In other words, if the mentorship is a good match, and the mentor supports the mentee with a skill or trade—like photography—and affirmation—like confidence in you to do an important job, and reassurance if you don’t get it right—that has a powerful impact on mentees.
Looking back on my time knowing Jim, I can see some of these elements clearly:
Frequent contact: It was important for us to see each other in the hallway, but just as important for me to take the opportunity to stop by the darkroom when I could.
Technical skills: The instrumental support—learning photography—was partly about the skill and partly about building general confidence that I could learn something and be trusted to do it.

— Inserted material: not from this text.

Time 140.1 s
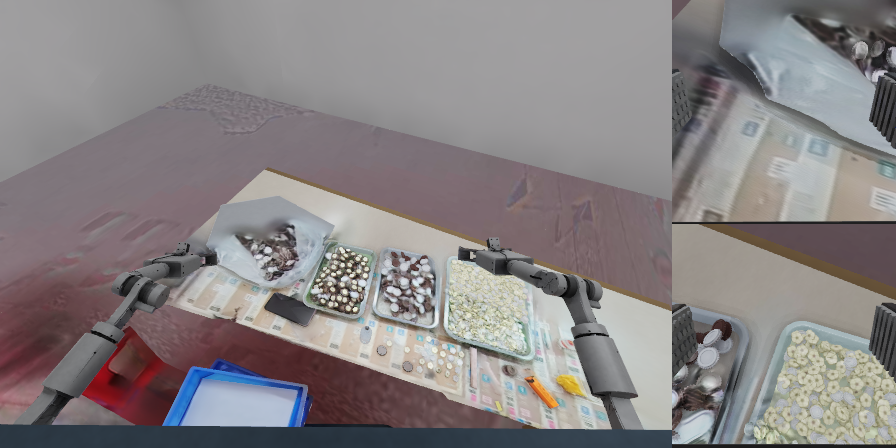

It also likely helped that, as two men, our regular communication was around an activity.
Psychosocial support: Getting more confident with the skill of photography was helpful, but would have been less impactful if Jim didn’t also convey important lessons, like that a person is more than their mistakes.
Over the course of my senior year, I learned something new, mostly, that I could learn something new. I learned that I had a role to play in this learning, in part by reaching out and maintaining contact with an adult who was willing to teach and trust me with important jobs or a fancy camera. But I also learned that part of that growth was making mistakes, and not being initially good at something. And a good mentor let me know it was ok not to be good right away, and that I was first and foremost a human being who was learning—and someone worth teaching.
Eby, L. T. D. T., Allen, T. D., Hoffman, B. J., Baranik, L. E., Sauer, J. B., Baldwin, S., ... & Evans, S. C. (2013). An interdisciplinary meta-analysis of the potential antecedents, correlates, and consequences of protégé perceptions of mentoring. Psychological bulletin, 139(2), 441.
Some researchers use the term protege to refer to mentees, or the more junior partner in the mentorship.